Im Titelstück donnert die geballte Kraft der R&B-Horns hinter einem perlenden Boogie-Piano her, in „Games” treiben sie eine funky Orgel vorwärts, „Parasomnia” erinnert an Johnny Otis und bei „Way Too Late” sieht man sich in eine schummrige Bar versetzt und beobachtet eng tanzende Paare in der Mode von damals. Damit das Album kein zweiter Aufguss einstmals hipper Musik wird, versucht Jones seine eigene Handschrift mit einzubringen.
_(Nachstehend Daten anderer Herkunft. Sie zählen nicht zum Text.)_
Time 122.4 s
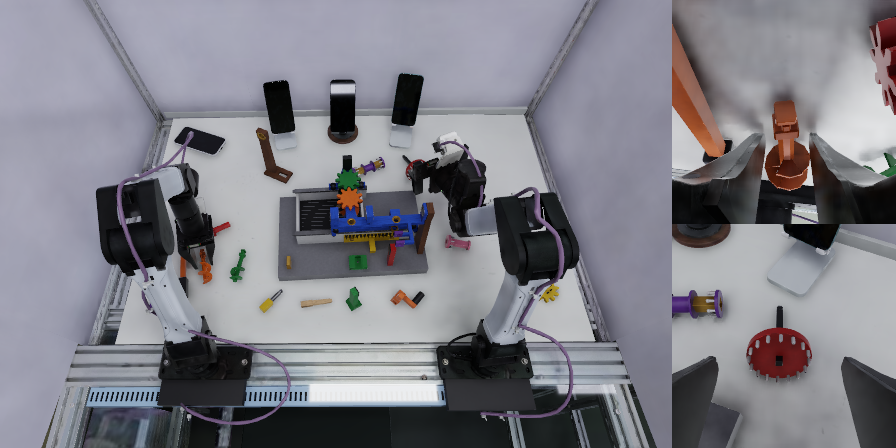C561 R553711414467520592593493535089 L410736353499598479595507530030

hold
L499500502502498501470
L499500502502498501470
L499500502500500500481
Einerseits geschieht das durch immerhin elf Eigenkompositionen – die drei Covers stammen von Ray Charles, Little Milton und Jimmy McCracklin – andererseits durch seine Art, die Gitarre zu spielen. Die Agressivität des Sixties-Rock taucht darin ebenso sporadisch auf wie modernere Bluesvarianten. Als Ergebnis entstand eine zeitgemäße Mischung aus dem Rhythm'n'Blues und Blues der frühen elektrischen Jahre mit den Sounds von heute, für Jones ganz persönlich aber auch eine Art Neuanfang.

Blues News
Juli-September 2006, #46
Karl Leitner

Die CD liefert echte Partymusik und eine starke Gitarre von JW-Jones. Bereits die erste Nummer, gleichzeitig der Titel der CD, „Kissing in 29 Days”, reißt von den Sitzen, und so geht es nahezu ununterbrochen weiter.